Batman V Superman just didn’t have that weight behind it. WB wanted us to care about them fighting, and spent a lot of words during the movie hyping it up, and trying to tell us how important it was, but during Civil War? Didn’t need a word of it. I felt every punch in that final battle especially. Tony, GUTTED by the horrific video of the Winter Soldier killing his parents, feeling the sting of their death again, the betrayal that Steve knew about it (remember in CA:TWS it was shown by Zola), lashes out. The battle, which had so far been over an idea, becomes brutally personal. I was enjoying the movie to that point, but at that point? Riveted.
Shifting gears a bit, it’s kind of amazing that I can be this far in and only now discussing everything else that happened in the movie. We meet Spider-Man! And it’s a poor, nerdy kid whose quippy yet awkward. Tom Holland nails it. BLACK PANTHER, I mean, come on. His moves are unreal, he dismantles Bucky, but even in the midst of righteous anger over the death of his father, T’Challa can step back from his vengeance to serve justice. What an example for the two sides fighting, eh? The Russos made Florence Kasumba’s “Security Chief” (gotta be one of the Dora Milaje) more interesting in one scene with one line than BvS did for 90% of the characters in it.

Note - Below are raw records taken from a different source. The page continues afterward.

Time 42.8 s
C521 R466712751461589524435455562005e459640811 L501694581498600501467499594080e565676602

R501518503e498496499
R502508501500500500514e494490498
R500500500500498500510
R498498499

If you are concerned this sounds too heavy, well, it’s got more weight than a lot of Marvel movies, but rest assured, it brings the funny. Many of the best lines aren’t in the trailers, including the scene with Falcon and Bucky in the car, or Falcon fighting Spider-Man. Or Ant-Man and the truck. Even crazier, there was a character building moment or two for everybody. OH, and much has already been said about the Vision and his dapper look – his relaxed home attire always slays me in his current comic, and I’m glad to see it here, but it’s his interactions with Wanda that are most interesting. He isn’t yet to “even an android can cry” territory yet, but the groundwork is there.
Zemo, technically the villain since he really sets in motion the acts that get Avengers fighting Avengers, fares better than some of the recent Marvel villains. Quite different from the comics but built with real, complex motivations.

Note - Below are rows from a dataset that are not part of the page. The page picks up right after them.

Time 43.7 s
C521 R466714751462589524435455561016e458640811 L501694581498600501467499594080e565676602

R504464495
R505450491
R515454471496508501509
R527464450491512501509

As for flaws, I think the movie wasn’t as well paced out as The Winter Soldier. Considering the sheer amount of content, that’s understandable. With that, Captain America: Civil War can’t quite dethrone Iron Man and The Winter Soldier as my go-to Marvel movies, but it gets massive, Giant-Man sized points for being to pull off as many heroes and storylines as it did.
If there’s a thing in comics fandom I hate right now it’s this adversarial tone a lot of the chatter takes on nowadays. A spirited debate is fun, no doubt, but this isn’t that, it’s just angry people shouting at each other. It’s there in sports now, video games, even politics. There are certain groups who cling desperately to their ‘thing’, and that other ‘thing’? You’re the most vile piece of trash not fit for life for liking it! UGH. And some of the media outlets support this sort of binary thinking – they encourage it, basking in the clicks and not caring that they make discourse demonstrably worse. Take this article in the NY Post that made the rounds yesterday, provocatively titled ‘Batman v Superman’ is too smart for Marvel fans. In it, Kyle “Women are not capable of understanding Goodfellas” Smith posits that Marvel fans’ intelligence levels are low:
This dimension lends the film a gravity and level of interest that places it at the opposite end of the spectrum from such sophomoric Marvel movies as “The Avengers: Age of Ultron,” “Guardians of the Galaxy” and “Deadpool.” All three feature brainless, low-stakes action that’s as interesting as watching a waiter fall down the stairs while carrying a tray of dishes;
While I love a good pratfall (Pratt-fall?) as much as the next guy, you’ll notice he singles out a couple of things from the Marvel canon, as if only Guardians and AoU represent the MCU. As I read that, I pictured Mr. Smith as Anton Ego in Ratatouille, sitting in his coffin-shaped room, ready to eviscerate Marvel for releasing a movie that has the audacity to be ‘fun’. Where is The Winter Soldier on his ‘spectrum’? TWS may be the perfect comic book movie in that it isn’t really a comic book movie. It’s a spy thriller that just happens to star Cap, Natasha and Nick Fury. The first Iron Man, The Incredible Hulk, Jessica Jones, Daredevil…none of those represent Marvel, because it doesn’t fit Smith’s ‘us versus them’ narrative.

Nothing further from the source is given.